Я играю по восемь часов каждый день не потому, что я повышенно добросовестная, а потому, что все остальное мне неинтересно. Я не знаю, хорошо это или плохо. Наверное, ни то, ни другое. Это моя форма существования.
И еще я люблю бывать дома, потому что мне скучно без моих родителей, а им без меня.
Отец у меня красавец. В него влюблены все больные и весь медицинский персонал. Когда-то маме это нравилось, потом не нравилось, теперь все равно.
Магнитофон ревет, как водопроводная труба, но сквозь плохую запись я ловлю нежную витиеватую тему: звук бежит из звука, мысль никак не может остановиться. Потом приостанавливается незавершенно, чтобы передохнуть и снова начать свое чистое кружение.
Гонорская сказала, что Калинников рано умер. Я слушаю его душу. Представляю его себе с косым пробором в волосах, со светлыми карими глазами.
— Конечно! — горячо шепчет Лариска. — Ведь если бы он меня не любил, он не вел бы себя так.
— Как?
— Демонстративно равнодушно!
— Конечно! — шепчу я. — Просто он тебя дразнит!
…Чтение хоровых партитур — предмет необязательный, рассчитанный на то, что, если кто-нибудь по окончании училища захочет вести пение в общеобразовательной школе, он должен суметь прочитать с листа хоровую партитуру.
Я, например, собираюсь после училища поступить в консерваторию, стать лауреатом всех международных конкурсов и объездить весь мир.
Лариска собирается выйти замуж за Игнатия Петровича и родить ему троих детей. Он об этом пока ничего не подозревает.
У остальных студентов тоже более честолюбивые планы, чем пение в школе, поэтому к предмету все относятся с пренебрежением.
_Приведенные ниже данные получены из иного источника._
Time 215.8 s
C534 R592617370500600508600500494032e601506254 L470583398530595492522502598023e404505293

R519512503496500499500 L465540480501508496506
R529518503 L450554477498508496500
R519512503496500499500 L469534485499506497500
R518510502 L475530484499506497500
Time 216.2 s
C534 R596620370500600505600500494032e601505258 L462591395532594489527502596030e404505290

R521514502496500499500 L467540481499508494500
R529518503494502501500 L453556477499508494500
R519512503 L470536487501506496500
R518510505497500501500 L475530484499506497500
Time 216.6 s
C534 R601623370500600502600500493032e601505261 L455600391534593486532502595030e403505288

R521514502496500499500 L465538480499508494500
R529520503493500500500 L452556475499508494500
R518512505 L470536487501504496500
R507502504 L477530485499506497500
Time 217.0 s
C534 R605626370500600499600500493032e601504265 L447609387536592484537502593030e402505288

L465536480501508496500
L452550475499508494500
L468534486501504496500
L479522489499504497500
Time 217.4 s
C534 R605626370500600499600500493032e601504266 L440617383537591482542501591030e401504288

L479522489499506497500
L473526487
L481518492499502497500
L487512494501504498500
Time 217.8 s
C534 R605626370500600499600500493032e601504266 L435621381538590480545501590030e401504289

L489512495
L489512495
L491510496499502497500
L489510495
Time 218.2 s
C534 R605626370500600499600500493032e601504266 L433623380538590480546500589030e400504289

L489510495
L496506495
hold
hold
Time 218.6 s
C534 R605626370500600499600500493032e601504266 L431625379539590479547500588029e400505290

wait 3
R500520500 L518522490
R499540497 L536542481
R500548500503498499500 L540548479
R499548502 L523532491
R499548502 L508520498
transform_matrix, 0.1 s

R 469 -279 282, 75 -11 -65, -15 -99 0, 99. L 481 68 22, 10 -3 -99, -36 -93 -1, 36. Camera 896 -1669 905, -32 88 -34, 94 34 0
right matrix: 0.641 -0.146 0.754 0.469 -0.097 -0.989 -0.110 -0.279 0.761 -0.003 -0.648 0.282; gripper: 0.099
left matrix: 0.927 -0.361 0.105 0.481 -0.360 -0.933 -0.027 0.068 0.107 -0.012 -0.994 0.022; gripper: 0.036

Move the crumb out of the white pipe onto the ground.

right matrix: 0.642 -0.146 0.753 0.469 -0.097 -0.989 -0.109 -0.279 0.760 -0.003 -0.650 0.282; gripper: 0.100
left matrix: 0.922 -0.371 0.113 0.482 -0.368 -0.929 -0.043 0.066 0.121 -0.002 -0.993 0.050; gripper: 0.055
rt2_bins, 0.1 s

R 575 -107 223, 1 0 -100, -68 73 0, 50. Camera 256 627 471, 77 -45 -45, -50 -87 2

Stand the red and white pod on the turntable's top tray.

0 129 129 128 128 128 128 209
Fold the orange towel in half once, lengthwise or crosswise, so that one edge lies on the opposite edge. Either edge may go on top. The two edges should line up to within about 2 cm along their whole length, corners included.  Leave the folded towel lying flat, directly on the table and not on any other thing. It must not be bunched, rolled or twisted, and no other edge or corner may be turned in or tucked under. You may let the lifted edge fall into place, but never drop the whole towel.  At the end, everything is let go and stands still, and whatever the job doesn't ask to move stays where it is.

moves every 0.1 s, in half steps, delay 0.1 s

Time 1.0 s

Занятия бывают раз в неделю — по вторникам, на один академический час положено по два ученика. Мы с Лариской ходим на чтение партитур вдвоем, на каждую из нас причитается по двадцать две с половиной минуты.
Сегодня вторник. Мы с Лариской стоим в мрачноватом коридоре первого этажа и поджидаем Игнатия Петровича.
— Ну что ты в нем нашла? — спрашиваю я.
— То, что он недоступен моему пониманию. Как марсианин.
— А Лерик доступен твоему пониманию?
Лерик — это Ларискин мальчик, курсант Военно-медицинской академии.
— Тоже недоступен, только с другой стороны, — говорит Лариска. — Я не понимаю, как можно быть таким синантропом.
Лариска влюблена в Игнатия, потому что он педагог, окончил консерваторию и как бы стоит на более высокой ступени развития. И потому, что он не обращает на Лариску никакого внимания.
— Раз я ему не нравлюсь, значит, он и получше видел, — делает Лариска логическое умозаключение. — Значит, я должна быть еще лучше тех, кто лучше меня. Великая война полов!